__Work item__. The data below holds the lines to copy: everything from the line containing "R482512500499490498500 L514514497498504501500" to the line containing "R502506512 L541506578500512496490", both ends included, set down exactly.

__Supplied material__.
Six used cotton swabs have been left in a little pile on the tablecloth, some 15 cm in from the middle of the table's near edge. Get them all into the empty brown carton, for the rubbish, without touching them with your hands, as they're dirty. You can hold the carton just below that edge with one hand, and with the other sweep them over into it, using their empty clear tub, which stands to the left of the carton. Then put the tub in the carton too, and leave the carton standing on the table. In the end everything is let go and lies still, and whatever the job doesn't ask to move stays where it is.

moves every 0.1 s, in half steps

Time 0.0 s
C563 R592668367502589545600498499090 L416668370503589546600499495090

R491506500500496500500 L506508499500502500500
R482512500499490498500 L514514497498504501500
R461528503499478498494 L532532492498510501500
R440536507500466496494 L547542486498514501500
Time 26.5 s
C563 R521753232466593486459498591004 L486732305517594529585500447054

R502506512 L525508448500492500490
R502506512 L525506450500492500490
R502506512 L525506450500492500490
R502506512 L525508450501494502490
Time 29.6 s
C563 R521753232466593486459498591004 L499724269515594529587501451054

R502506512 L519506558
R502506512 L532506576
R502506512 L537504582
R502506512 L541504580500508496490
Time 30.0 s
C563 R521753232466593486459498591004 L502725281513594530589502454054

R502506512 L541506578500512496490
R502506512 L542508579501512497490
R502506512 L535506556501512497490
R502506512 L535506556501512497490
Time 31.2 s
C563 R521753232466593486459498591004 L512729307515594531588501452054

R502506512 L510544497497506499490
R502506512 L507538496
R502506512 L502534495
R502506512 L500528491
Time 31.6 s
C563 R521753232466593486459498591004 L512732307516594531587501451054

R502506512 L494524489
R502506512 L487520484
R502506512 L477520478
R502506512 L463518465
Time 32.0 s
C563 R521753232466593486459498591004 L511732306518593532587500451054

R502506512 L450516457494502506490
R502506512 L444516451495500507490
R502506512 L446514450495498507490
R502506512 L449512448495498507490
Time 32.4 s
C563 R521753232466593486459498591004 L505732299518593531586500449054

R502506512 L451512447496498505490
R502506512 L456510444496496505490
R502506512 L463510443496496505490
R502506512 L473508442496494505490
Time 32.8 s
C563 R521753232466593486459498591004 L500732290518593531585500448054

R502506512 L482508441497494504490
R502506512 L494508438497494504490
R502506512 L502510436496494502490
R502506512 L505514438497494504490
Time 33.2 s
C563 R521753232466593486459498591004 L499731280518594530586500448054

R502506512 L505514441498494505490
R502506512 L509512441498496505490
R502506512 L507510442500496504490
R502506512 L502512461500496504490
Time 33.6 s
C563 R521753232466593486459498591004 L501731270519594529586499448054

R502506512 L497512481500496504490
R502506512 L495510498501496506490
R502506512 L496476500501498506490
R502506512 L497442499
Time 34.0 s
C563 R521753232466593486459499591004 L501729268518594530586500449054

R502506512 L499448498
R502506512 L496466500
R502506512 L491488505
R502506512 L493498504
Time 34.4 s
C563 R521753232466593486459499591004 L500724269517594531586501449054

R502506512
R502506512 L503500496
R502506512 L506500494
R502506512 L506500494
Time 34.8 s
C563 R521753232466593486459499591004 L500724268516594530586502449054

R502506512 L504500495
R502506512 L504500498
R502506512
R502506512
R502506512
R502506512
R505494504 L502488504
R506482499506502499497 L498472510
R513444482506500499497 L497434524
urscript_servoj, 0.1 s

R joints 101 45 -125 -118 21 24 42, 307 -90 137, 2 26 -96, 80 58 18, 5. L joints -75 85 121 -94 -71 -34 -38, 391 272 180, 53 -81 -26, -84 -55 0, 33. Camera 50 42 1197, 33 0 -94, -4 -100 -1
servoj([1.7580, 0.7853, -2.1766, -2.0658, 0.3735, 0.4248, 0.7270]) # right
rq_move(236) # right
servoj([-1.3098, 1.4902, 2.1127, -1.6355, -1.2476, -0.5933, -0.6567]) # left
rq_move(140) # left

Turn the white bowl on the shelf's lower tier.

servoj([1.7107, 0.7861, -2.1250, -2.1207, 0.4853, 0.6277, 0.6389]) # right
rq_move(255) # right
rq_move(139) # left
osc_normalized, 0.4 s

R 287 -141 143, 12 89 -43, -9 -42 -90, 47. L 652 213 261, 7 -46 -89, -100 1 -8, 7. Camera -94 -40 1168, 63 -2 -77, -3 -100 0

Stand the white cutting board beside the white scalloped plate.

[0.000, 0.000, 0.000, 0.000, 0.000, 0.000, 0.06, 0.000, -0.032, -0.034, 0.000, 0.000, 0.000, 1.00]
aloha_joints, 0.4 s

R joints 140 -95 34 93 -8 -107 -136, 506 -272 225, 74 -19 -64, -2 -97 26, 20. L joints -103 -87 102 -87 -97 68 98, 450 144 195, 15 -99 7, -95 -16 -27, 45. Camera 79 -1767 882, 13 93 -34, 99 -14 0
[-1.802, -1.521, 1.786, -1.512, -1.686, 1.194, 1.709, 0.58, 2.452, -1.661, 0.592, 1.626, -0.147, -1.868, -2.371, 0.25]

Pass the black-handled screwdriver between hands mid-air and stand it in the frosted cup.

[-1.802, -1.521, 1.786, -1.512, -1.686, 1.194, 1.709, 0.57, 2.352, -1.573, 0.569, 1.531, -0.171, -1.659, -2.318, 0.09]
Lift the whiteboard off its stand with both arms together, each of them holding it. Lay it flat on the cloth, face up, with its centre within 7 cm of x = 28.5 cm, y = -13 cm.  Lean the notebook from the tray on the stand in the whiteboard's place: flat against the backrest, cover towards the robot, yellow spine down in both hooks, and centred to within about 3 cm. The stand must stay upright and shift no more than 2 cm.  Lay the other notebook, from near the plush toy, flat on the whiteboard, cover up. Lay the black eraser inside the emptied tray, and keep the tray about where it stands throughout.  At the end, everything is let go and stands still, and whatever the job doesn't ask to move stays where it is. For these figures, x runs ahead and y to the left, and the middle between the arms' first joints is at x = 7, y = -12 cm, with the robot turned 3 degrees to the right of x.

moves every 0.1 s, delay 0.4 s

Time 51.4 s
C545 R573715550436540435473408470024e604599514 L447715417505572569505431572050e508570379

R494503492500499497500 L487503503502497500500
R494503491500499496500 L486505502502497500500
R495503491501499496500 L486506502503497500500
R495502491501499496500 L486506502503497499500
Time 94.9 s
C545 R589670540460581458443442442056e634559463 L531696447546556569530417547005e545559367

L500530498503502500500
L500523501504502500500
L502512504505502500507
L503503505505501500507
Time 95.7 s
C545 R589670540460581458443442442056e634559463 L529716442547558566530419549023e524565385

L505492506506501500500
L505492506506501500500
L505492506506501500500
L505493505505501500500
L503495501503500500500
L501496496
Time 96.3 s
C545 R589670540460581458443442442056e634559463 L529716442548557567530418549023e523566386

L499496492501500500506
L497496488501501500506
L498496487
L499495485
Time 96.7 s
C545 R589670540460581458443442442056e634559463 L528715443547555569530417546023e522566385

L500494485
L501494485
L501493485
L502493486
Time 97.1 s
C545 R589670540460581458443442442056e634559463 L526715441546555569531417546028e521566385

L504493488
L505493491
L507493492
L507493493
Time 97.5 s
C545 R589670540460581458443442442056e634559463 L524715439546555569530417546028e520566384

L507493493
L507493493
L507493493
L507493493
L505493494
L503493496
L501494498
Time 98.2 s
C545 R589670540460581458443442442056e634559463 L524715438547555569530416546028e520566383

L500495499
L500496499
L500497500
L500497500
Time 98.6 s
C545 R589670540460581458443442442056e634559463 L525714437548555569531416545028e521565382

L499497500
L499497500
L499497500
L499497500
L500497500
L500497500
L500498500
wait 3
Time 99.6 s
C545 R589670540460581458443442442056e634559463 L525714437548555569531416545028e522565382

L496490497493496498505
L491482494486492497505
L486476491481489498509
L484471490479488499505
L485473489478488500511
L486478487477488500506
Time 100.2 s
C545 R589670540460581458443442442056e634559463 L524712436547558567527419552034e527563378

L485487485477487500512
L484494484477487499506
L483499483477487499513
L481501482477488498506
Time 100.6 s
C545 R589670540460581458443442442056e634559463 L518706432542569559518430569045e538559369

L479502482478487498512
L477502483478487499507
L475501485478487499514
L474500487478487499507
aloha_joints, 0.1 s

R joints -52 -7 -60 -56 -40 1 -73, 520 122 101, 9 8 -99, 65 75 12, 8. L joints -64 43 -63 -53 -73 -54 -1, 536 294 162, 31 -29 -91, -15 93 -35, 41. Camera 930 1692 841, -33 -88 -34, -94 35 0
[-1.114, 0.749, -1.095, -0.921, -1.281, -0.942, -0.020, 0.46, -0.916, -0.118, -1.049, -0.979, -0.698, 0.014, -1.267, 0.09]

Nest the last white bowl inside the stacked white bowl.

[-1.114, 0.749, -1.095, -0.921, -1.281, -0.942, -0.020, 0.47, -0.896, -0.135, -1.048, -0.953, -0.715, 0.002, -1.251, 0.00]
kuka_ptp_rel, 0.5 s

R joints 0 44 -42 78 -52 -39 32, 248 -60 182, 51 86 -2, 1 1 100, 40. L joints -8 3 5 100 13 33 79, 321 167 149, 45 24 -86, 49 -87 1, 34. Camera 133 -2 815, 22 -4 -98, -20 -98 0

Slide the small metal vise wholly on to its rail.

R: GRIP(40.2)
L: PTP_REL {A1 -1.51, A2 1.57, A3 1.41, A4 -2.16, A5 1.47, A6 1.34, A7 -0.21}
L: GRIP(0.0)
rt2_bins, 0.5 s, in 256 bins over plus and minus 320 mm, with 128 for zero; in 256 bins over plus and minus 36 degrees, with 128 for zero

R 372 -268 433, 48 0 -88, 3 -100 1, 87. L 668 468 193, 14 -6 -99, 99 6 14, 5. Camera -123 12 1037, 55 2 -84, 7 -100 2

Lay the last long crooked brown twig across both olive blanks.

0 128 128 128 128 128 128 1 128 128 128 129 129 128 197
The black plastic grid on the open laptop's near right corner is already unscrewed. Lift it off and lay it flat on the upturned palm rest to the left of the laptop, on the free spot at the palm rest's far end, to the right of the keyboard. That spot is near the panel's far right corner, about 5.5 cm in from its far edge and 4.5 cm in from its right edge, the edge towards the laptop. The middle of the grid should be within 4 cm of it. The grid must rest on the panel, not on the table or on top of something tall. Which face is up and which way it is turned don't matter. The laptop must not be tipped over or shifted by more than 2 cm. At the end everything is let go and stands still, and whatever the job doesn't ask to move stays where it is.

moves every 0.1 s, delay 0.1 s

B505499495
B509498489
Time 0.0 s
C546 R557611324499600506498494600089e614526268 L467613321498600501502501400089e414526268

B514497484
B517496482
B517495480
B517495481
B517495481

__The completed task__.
R482512500499490498500 L514514497498504501500
R461528503499478498494 L532532492498510501500
R440536507500466496494 L547542486498514501500
Time 26.5 s
C563 R521753232466593486459498591004 L486732305517594529585500447054

R502506512 L525508448500492500490
R502506512 L525506450500492500490
R502506512 L525506450500492500490
R502506512 L525508450501494502490
Time 29.6 s
C563 R521753232466593486459498591004 L499724269515594529587501451054

R502506512 L519506558
R502506512 L532506576
R502506512 L537504582
R502506512 L541504580500508496490
Time 30.0 s
C563 R521753232466593486459498591004 L502725281513594530589502454054

R502506512 L541506578500512496490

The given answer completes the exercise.